Why Big Leverages Are Uncommon in the Crypto Trading World

Are you someone who has been associated with the online trading and investment industry for a long time? Whether you invest your money in digital currencies of other types of assets, you must be aware of the concept of leverages and how they can help you amplify the profits you earn on your trades. Now, for someone who has been researching online brokers and companies for a long time, they must have noticed that the leverages on other assets are much bigger than the leverages on crypto coins.

Is there a specific reason behind that? Should you be concerned and should you try to know the reason for that? The fact of the matter is that there are several reasons behind this common occurrence and you should definitely pay attention to the details here.
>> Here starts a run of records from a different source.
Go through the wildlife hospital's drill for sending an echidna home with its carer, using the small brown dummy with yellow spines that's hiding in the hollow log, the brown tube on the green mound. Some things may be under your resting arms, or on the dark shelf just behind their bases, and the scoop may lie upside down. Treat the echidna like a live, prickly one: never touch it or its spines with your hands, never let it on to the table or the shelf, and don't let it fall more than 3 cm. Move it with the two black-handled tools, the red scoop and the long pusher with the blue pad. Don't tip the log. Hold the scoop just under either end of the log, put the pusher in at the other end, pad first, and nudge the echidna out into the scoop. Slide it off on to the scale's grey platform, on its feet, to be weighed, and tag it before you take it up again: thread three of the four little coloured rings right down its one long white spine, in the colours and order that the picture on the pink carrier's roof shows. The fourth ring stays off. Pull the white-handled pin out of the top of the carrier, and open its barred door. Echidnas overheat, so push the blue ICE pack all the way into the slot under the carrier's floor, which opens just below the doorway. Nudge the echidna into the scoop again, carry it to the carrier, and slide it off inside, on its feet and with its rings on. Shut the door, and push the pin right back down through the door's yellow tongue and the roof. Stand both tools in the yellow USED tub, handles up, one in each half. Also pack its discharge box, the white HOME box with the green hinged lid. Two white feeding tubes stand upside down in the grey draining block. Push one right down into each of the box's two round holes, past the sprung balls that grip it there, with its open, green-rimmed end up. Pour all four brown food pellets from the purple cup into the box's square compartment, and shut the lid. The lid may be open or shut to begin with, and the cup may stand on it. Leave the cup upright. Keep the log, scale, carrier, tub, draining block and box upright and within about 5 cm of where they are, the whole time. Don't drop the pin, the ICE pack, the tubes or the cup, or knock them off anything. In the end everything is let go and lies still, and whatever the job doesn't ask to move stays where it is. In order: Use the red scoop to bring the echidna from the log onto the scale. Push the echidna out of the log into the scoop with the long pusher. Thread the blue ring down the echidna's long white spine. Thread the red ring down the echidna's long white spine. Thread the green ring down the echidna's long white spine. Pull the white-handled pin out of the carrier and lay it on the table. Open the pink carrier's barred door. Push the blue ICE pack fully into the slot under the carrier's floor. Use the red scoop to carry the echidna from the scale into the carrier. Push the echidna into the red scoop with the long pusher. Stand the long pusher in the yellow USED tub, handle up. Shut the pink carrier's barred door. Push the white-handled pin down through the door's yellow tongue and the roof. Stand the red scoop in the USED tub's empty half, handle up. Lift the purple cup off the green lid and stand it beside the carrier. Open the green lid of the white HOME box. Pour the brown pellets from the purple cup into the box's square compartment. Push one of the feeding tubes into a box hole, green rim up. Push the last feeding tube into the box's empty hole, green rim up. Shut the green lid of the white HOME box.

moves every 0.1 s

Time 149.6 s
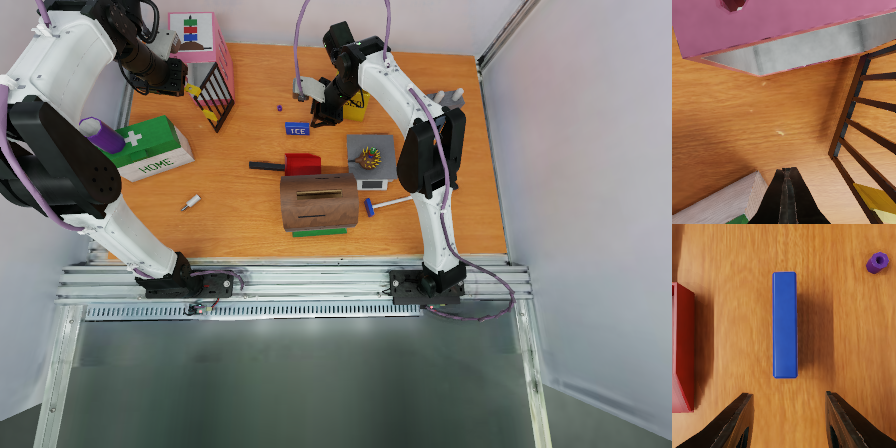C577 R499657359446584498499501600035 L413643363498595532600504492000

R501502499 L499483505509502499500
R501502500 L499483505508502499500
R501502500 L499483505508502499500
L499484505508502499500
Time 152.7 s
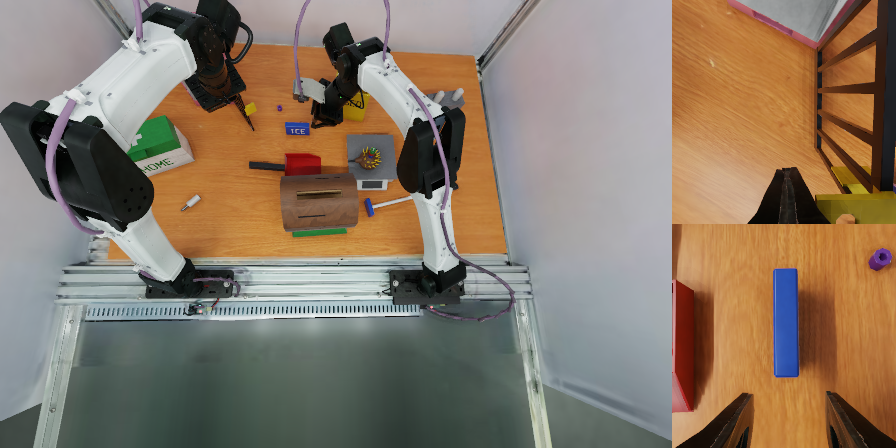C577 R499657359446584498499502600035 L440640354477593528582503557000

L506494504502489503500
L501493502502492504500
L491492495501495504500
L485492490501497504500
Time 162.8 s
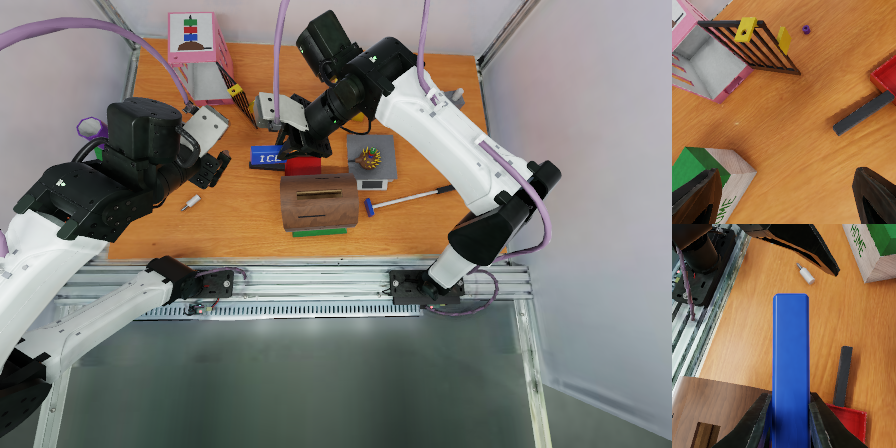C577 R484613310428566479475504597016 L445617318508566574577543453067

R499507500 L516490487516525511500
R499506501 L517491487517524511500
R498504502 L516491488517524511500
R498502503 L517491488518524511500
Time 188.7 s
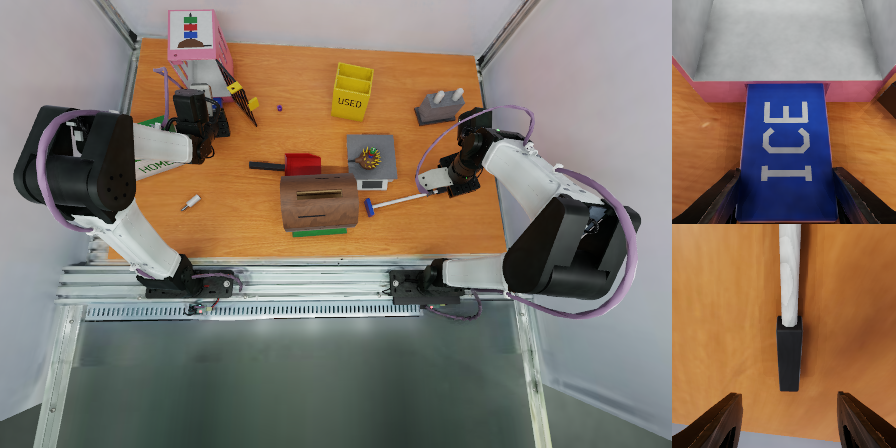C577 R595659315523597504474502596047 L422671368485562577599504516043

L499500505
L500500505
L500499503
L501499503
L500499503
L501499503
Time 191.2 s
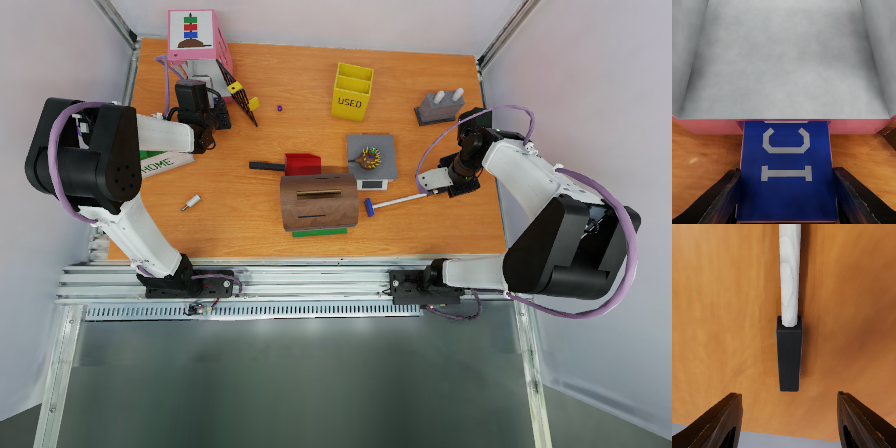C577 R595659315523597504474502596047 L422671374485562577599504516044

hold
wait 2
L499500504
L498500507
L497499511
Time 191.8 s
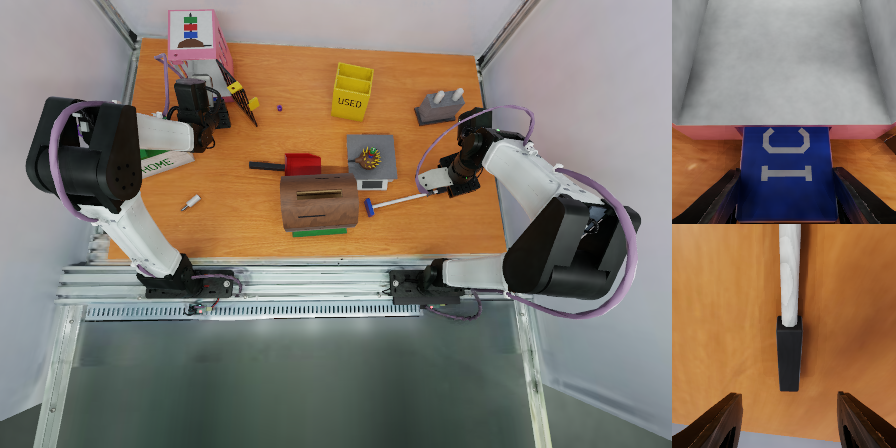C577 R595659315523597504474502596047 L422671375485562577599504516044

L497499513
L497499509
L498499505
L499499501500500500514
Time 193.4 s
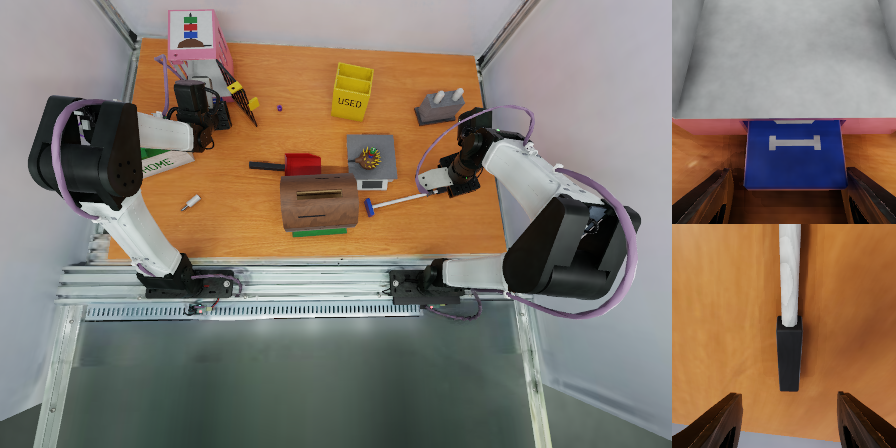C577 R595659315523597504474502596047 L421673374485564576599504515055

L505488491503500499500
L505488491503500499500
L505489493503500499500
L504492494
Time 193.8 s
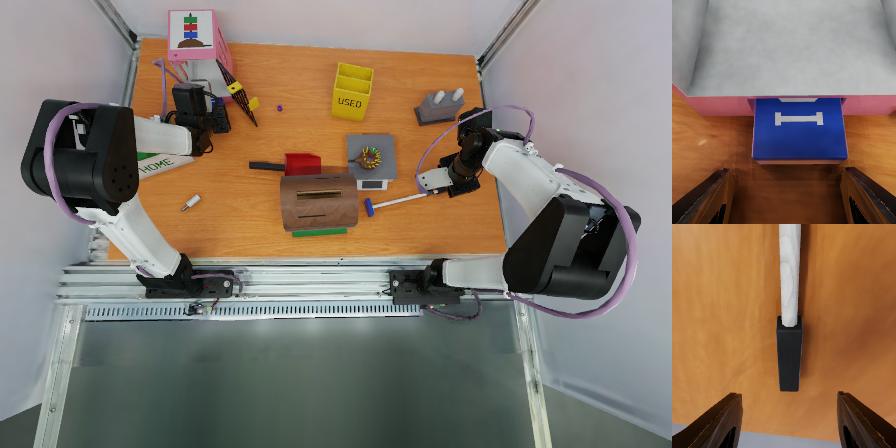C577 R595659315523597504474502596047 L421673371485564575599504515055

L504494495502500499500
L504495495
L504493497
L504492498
Let’s take a look at some possibilities.

Exceptionally Big Movements in the Crypto Market

So, if you are someone who has spent any amount of time investing and trading, you definitely know how leverages work in both directions. Most new traders believe that they should use leverages because they can help them make a lot of profit. What they don’t realize is that leverages can affect them in ending up with losses in just the same way as it can help them make money. The thing about the cryptocurrency market is that it can take some huge swings. Within the same day, there have been 20% upswings and downswings in this market.

This ultimately means that if you end up with a downswing or the movement of the price opposite to your prediction, you could end up with huge losses. To make matters worse, not all online platforms offer you negative balance protection. This means you can end up with negative balance and that money is taken from you as soon as you make another deposit.

Mostly New Traders Trading

You have to admit the fact that most of the traders in the cryptocurrency market are new to trading. These are young people who want to take a shot at stable futures and financial stability. They want to trade and make money but they are not fully aware of the concepts that are a part of this industry. When you invest money in an asset, no matter if it is a crypto asset, you face the risk of losing all the money. When you are new, the chances are much higher for you than they are for someone who has been trading for many years. In other words, there are higher chances that you will lose the trade and end up with a huge loss because of the leverage.

Another issue is that these new traders are not able to calculate the damage they can incur due to leverages on their trades. If 1:100 means $100 from your broker for every single dollar you spend, imagine how much money you will be investing in a trade that requires at least $1000 for you to trade it.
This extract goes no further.